Тогда я осуждал его, а сейчас, через много лет, недоумеваю и ничего не могу понять. Быть может, майор Г. насмотрелся на жестокость немцев? Как и все мы, он видел огромную братскую могилу с убитыми пленными русскими, которую мы обнаружили в Вороново. Он видел трупы наших детей, замученных и сожженных. Он, вероятно, хорошо знал, что победы немцев в 1941-1942 годах были в значительной мере обусловлены жестокостью: они без церемоний убивали всех подряд, военных и гражданских, старых и молодых. Возможно, все это ожесточило майора и он

 

решил мстить. К тому же маленький сын немки через двадцать лет стал бы солдатом и опять пошел войной на нас... Может быть, майор Г. знал, что жестокость — непременный спутник истории человечества от библейских времен до наших дней и чаще страдает невинный, чем виновный. Может быть, он понял, что великие преобразователи рода человеческого — Иван Грозный, Гитлер, Сталин и многие другие — утверждались на жестокости, уничтожая и своих и чужих, врагов и приверженцев без разбора, чтобы тем самым крепить свои идеи и свою власть.

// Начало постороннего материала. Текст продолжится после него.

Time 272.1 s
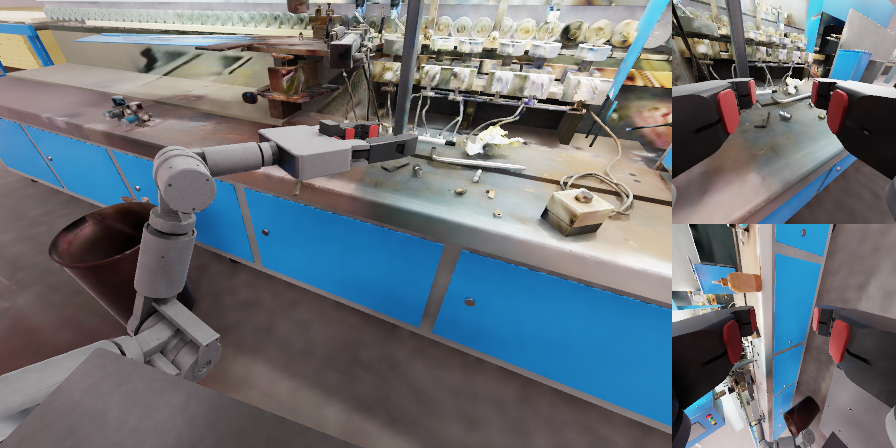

Но вряд ли майор Г. размышлял на эту тему. Он просто стрелял. И я до сих пор ломаю голову: зачем? Больше я никогда его не видел, но недавно узнал, что майор, теперь уже полковник, долгое время работал в штабах, потом читал лекции в Военной академии, а теперь на пенсии. Не берусь судить его, но вспоминаю с омерзением.

Как ни страшна история с майором Г., она быстро затерялась в уголках моей памяти, оттесненная целым калейдоскопом новых впечатлений. Во время войны иногда за один день происходит столько событий, сколько в мирное время не наберется за много лет. Вот еще один эпизод тех дней.

Однажды ночью мы были неожиданно разбужены. Полусонные, понукаемые командой, схватив автоматы и гранаты, взгромоздились на танк. И лишь когда тот стремительно ринулся вперед, окончательно проснулись. Как потом нам рассказали, отряд разведчиков обнаружил в глубоком немецком тылу, километрах в сорока от нас, немецкий концентрационный лагерь, где содержалось несколько сотен еще уцелевших евреев. Судя по стрельбе, доносившейся оттуда, шла ликвидация заключенных. Разведчики сообщили по радио координаты лагеря, и командование бросило нас — два танка с солдатами на броне, спасать погибающих.

Так как шло наступление и прочной немецкой обороны не существовало, танки стремительно проскочили вперед, и вскоре, забрызганные грязным снегом из-под гусениц, мы добрались до цели. Танкисты из пушек и пулеметов расстреляли немецкие огневые точки на вышках, затем один танк с ходу выбил ворота, и мы въехали на территорию лагеря. После краткой, чрезвычайно ожесточенной перестрелки мы отправили в ад охранников-эсэсовцев.

Дальнейшее я помню плохо, так как был оглушен гранатой, которую швырнул в меня здоровенный фриц. Она иссекла мой полушубок, немного поранила. И все же в памяти моей сохранились картины площади перед бараками, усыпанной трупами расстрелянных евреев, а в бараках мы обнаружили несколько сотен уцелевших. Там сидели скелеты, обтянутые кожей. Они смотрели на меня огромными темными глазами, в которых был даже не страх, а ужас, отчаяние и смерть. Этот взгляд я не смог забыть всю мою жизнь.